Piwik 1.7.2-rc8 - log import slow - poor performance

Hi, I’ve recently discovered Piwik and was trying to use it for a high-traffic site (~4 million pages/mo). I did some tests with regular Javascript tracking and all seemed good, and Piwik works fine (congrats!). However, what I really want to do is use this via the log import, since we also want to track file downloads and other information, and real-time info is not a priority, since we already rely on Analytics. It isn’t going well :frowning:

  1. I installed the latest RC on a dev box (1.7.2-rc8), and went to town. I fed it a daily log file from the production site, with 3.1 million lines, from/to local webserver. I’m using a virtual machine with 4 Xeon cores on a host with SSDs and 4GB of RAM. The import is, at lack of better words, horribly slow. I tried pumping more RAM into MySQL via increasing table_cache to 512 and key_buffer_size to 768M, but still no joy. Best I could get was 111 requests/second, and that was with 4 recorders. From the looks of top, Piwik itself takes ages to process a single request.

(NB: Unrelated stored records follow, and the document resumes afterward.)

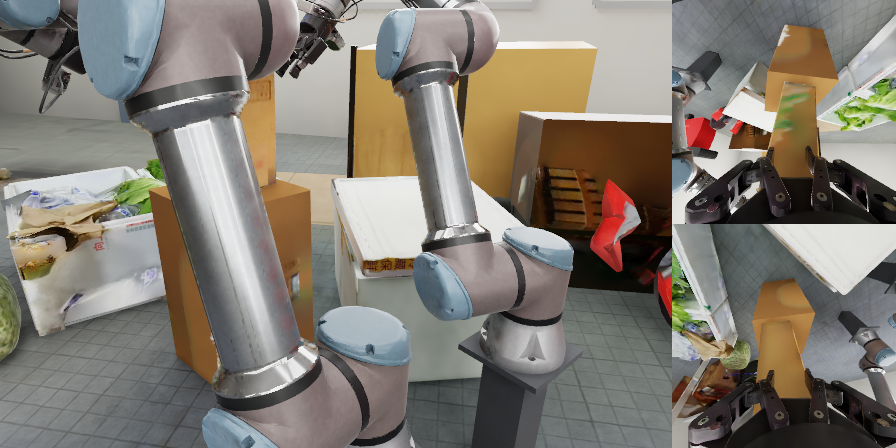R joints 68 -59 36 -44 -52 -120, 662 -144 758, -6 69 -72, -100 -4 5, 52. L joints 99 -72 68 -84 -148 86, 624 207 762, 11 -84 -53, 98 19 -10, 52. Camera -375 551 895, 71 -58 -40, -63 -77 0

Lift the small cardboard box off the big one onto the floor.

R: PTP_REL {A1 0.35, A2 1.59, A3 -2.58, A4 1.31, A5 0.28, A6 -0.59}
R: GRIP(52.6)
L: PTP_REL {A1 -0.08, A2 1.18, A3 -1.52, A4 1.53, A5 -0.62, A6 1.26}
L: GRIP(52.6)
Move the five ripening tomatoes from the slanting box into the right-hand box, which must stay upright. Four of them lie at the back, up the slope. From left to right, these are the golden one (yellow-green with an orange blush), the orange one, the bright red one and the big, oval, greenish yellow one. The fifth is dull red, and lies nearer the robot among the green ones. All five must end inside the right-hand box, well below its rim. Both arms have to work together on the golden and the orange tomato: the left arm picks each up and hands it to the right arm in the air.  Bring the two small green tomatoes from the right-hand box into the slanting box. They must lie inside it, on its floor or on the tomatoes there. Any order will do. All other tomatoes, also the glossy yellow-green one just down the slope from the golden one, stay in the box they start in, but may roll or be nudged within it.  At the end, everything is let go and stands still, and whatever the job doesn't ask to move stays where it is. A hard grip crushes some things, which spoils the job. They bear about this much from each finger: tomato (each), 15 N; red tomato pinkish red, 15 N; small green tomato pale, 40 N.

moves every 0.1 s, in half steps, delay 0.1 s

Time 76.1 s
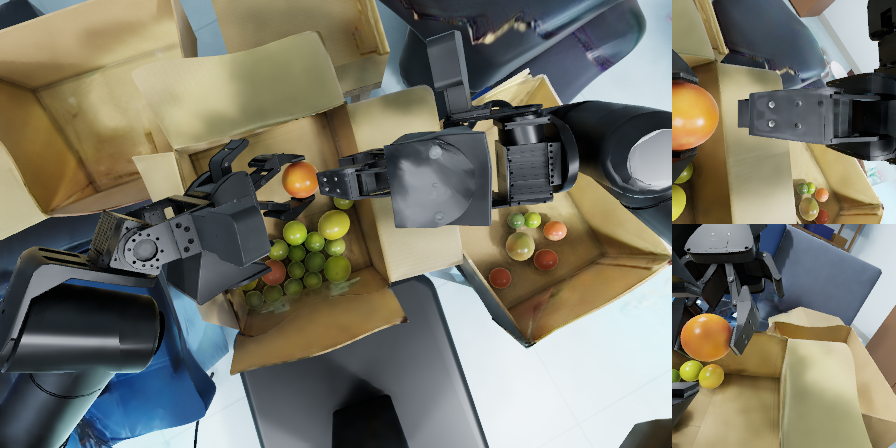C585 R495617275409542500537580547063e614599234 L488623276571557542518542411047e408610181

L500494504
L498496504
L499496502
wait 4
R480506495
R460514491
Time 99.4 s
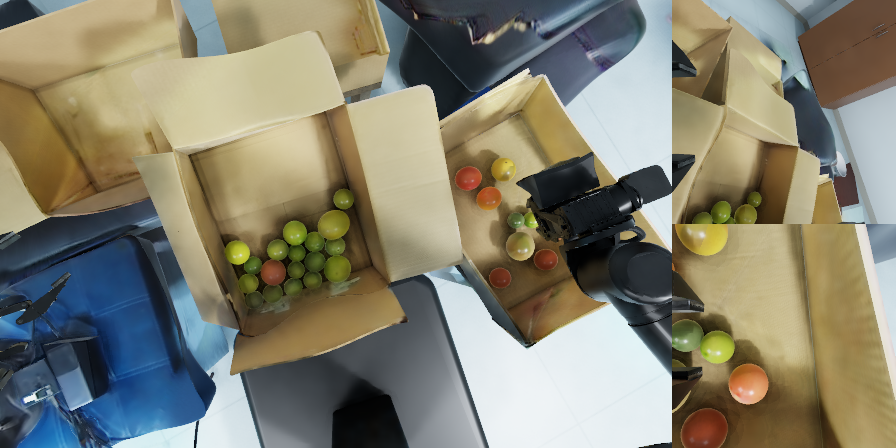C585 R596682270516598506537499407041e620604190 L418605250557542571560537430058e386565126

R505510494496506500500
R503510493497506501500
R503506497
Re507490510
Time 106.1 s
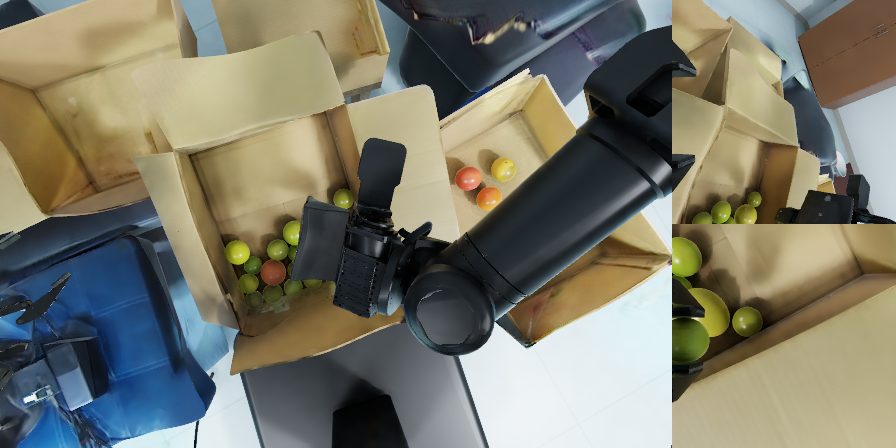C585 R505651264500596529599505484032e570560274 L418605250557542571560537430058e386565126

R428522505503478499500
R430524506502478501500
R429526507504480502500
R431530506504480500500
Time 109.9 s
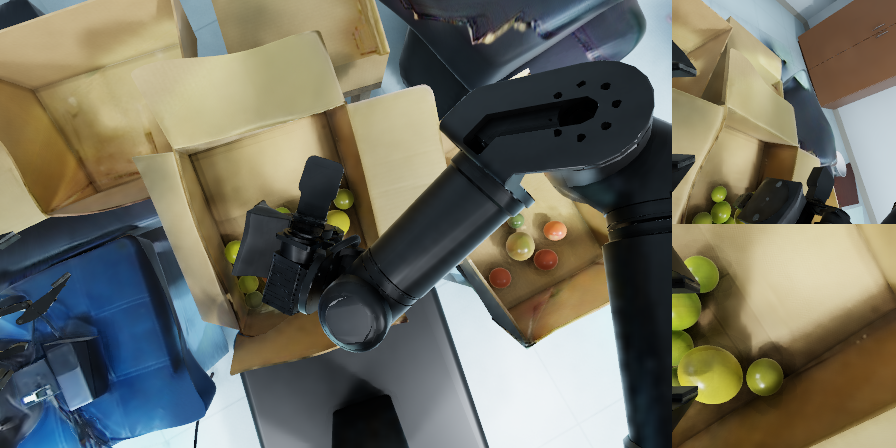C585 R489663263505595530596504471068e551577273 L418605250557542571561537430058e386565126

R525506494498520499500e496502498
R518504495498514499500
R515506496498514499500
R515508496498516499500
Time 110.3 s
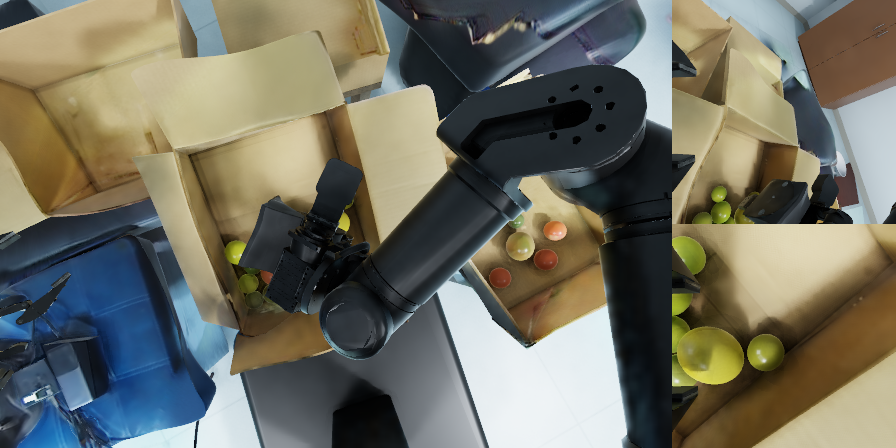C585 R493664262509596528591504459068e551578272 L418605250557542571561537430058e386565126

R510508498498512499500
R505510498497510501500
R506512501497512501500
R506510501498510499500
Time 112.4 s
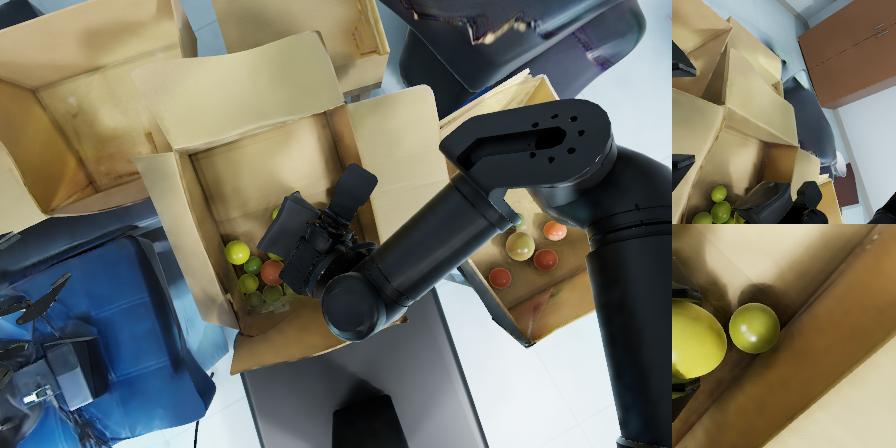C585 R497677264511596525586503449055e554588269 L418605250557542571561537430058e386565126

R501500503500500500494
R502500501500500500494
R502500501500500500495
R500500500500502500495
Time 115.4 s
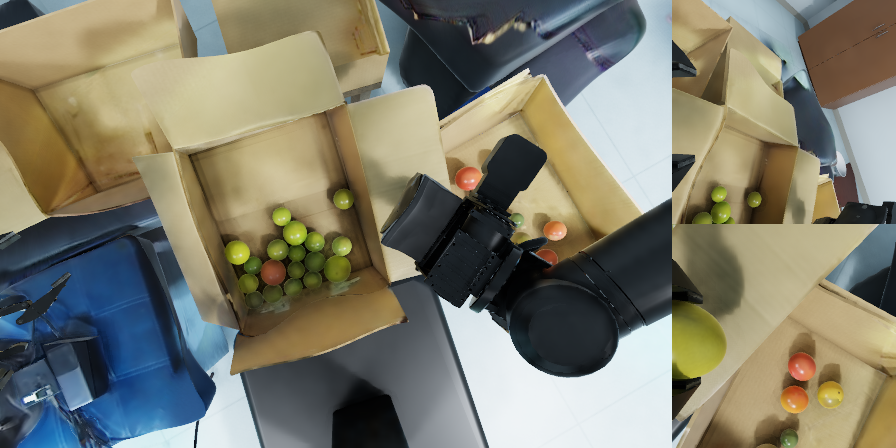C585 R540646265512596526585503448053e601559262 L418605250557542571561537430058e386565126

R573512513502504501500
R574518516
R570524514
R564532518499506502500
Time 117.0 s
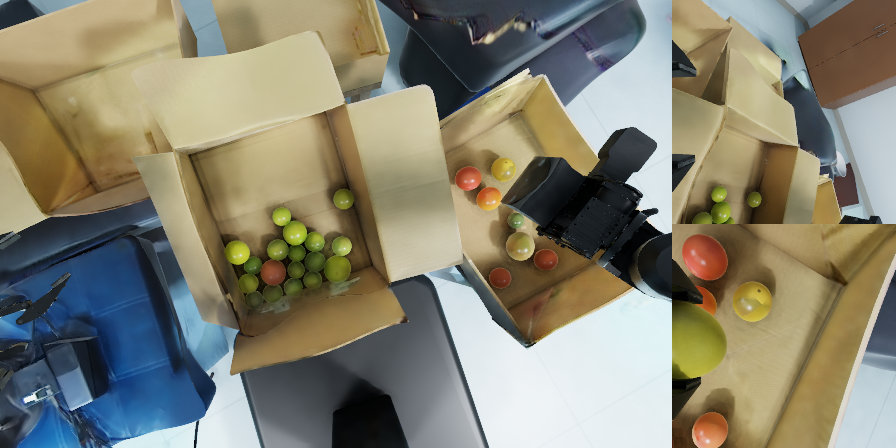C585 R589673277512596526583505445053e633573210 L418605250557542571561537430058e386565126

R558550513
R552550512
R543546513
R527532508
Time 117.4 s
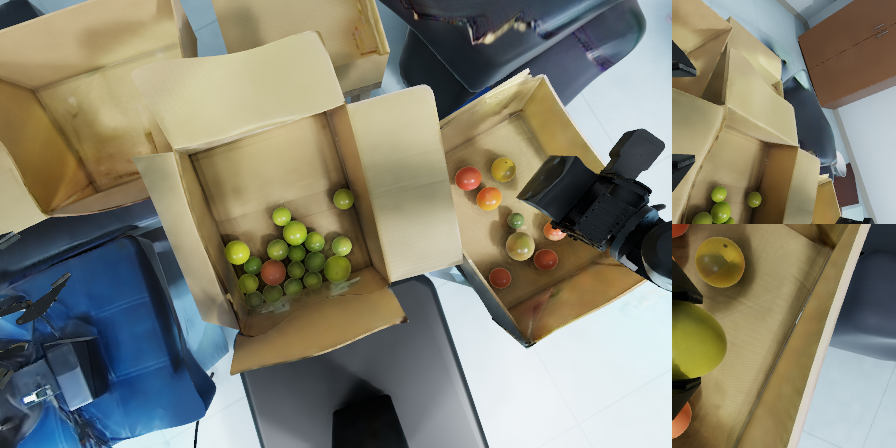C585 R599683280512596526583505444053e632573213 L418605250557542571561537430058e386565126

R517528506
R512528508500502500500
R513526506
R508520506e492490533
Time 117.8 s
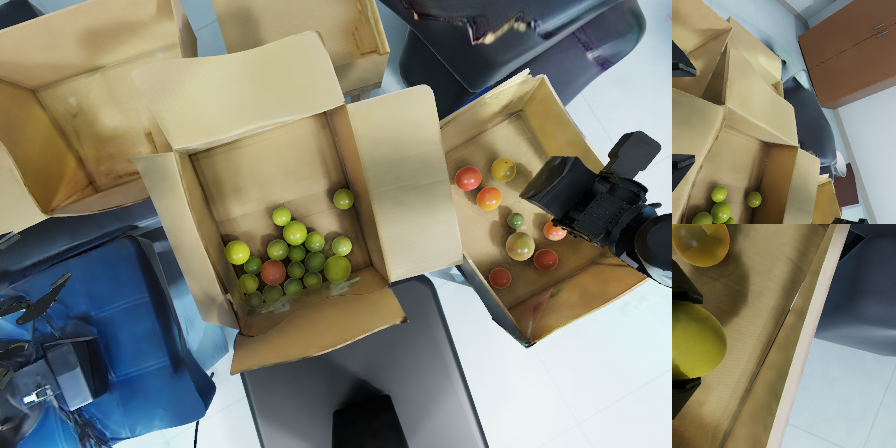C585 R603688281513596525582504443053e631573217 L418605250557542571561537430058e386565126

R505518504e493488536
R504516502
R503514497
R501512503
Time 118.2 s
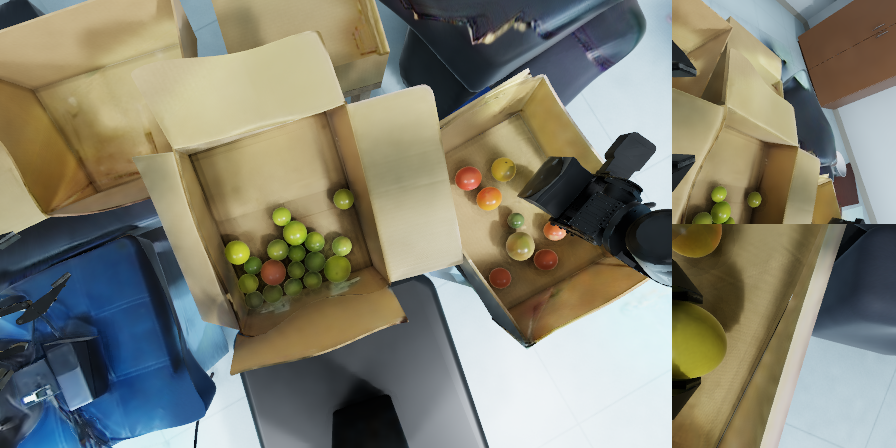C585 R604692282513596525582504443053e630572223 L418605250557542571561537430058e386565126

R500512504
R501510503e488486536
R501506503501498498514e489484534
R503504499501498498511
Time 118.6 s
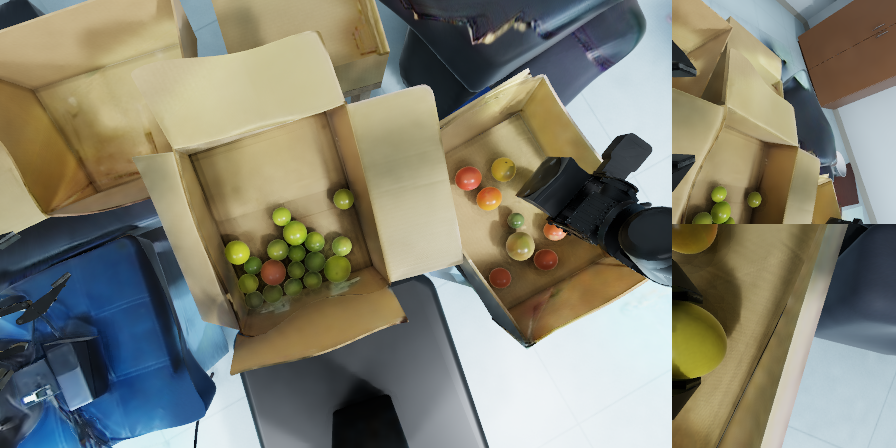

  2. After importing nearly half a million requests (and then hitting Ctrl+C), I went to see how it Piwik itself behaved. The leftmost widgets took ages to load, and said 18k visits and 260k pageviews (which fits with the above partial import). However, any widgets other than those (and the blog) simply don’t load.

So… any suggestions?

  1. try increasing recorders which might help (but probably not)
    Yes it is slow to track half a million pages, we have much work yet to do on optimizing for large traffic patterns, and welcome contributors/donators to help work in this area

  2. don’t use browser trigger archiving on suich big setup but make sure you use: How to Set up Auto-Archiving of Your Reports - Analytics Platform - Matomo

I have experience with PHP/MySQL and some handling of large datasets. From what I’ve read around the Piwik site, seems there are some improvements that could be made (or already are in progress). Please stop me if you’ve heard all of this before, or if this has been the subject of development discussion, as I just got to to the party and this may be old ground:

  1. InnoDB may be a much better choice for this workload:
    ---- a) High concurrency. I don’t know if you’ve benchmarked this with Piwik specifically, but these days a minimally-tuned InnoDB engine is far better under high load than MyISAM ever will, for a good number of workloads.
    ----- b) Transaction support. This is a really big one for Piwik, because it means you can do several hundreds at a time (often 1000-2000) in a single transaction. I.e. START TRANSACTION; INSERT INTO table (fields) VALUES (record1),(record2)… COMMIT. I’ve tested this myself at work and it’s massively better than doing one at a time without transactions, or with autocommit enabled.
    ------c) Resiliency. Also a big one. We’ve all seen MyISAM tables become inaccessible because of corrupted indexes. Just use InnoDB, enable binary logging, and forget about a crash being a big issue.

  2. It seems that Piwik is processing one record at a time via GET instead of a load of them via POST (I’ve seen the dev ticket on this). This is also a major bottleneck, as having many parallel Apache processes doing one record at a time is bound to be a huge waste of time and resources. I mean, it’s possible that just the connecting/parsing/database-connect steps take longer than the actual work.

  3. Not as important as the above two, but on cases where the log is located on the same machine that’s running Piwik (something that is bound to happen often), it’d probably be better to insert directly into the database, or if that’s too far removed from the API, use Piwik’s API directly via scripts instead of doing an HTTP call.